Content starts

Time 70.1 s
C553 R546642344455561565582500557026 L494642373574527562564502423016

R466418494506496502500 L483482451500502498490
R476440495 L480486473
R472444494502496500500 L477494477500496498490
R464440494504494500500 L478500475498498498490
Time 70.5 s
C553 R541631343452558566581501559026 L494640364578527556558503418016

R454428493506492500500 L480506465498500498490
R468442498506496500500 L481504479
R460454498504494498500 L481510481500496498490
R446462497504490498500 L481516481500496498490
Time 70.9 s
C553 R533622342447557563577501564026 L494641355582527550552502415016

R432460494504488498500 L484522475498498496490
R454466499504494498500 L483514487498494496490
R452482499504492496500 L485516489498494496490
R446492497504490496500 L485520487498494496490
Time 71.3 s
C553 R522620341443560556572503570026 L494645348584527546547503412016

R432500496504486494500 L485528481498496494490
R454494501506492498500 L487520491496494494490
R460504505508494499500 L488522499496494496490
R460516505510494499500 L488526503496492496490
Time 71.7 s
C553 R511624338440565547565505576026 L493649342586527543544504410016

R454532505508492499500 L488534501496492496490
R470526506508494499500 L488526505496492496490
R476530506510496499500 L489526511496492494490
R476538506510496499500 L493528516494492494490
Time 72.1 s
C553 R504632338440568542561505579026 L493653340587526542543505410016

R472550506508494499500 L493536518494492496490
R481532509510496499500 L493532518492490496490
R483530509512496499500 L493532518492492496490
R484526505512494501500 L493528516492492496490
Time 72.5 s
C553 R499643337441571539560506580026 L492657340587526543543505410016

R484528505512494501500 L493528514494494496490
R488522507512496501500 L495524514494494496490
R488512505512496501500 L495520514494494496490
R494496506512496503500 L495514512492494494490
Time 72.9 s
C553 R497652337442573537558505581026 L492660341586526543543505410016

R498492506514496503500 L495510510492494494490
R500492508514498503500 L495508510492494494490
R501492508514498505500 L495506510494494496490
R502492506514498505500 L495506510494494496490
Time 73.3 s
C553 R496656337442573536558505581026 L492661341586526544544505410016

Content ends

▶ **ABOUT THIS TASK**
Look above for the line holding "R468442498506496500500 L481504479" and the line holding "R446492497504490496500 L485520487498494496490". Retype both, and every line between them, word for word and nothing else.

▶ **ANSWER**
R468442498506496500500 L481504479
R460454498504494498500 L481510481500496498490
R446462497504490498500 L481516481500496498490
Time 70.9 s
C553 R533622342447557563577501564026 L494641355582527550552502415016

R432460494504488498500 L484522475498498496490
R454466499504494498500 L483514487498494496490
R452482499504492496500 L485516489498494496490
R446492497504490496500 L485520487498494496490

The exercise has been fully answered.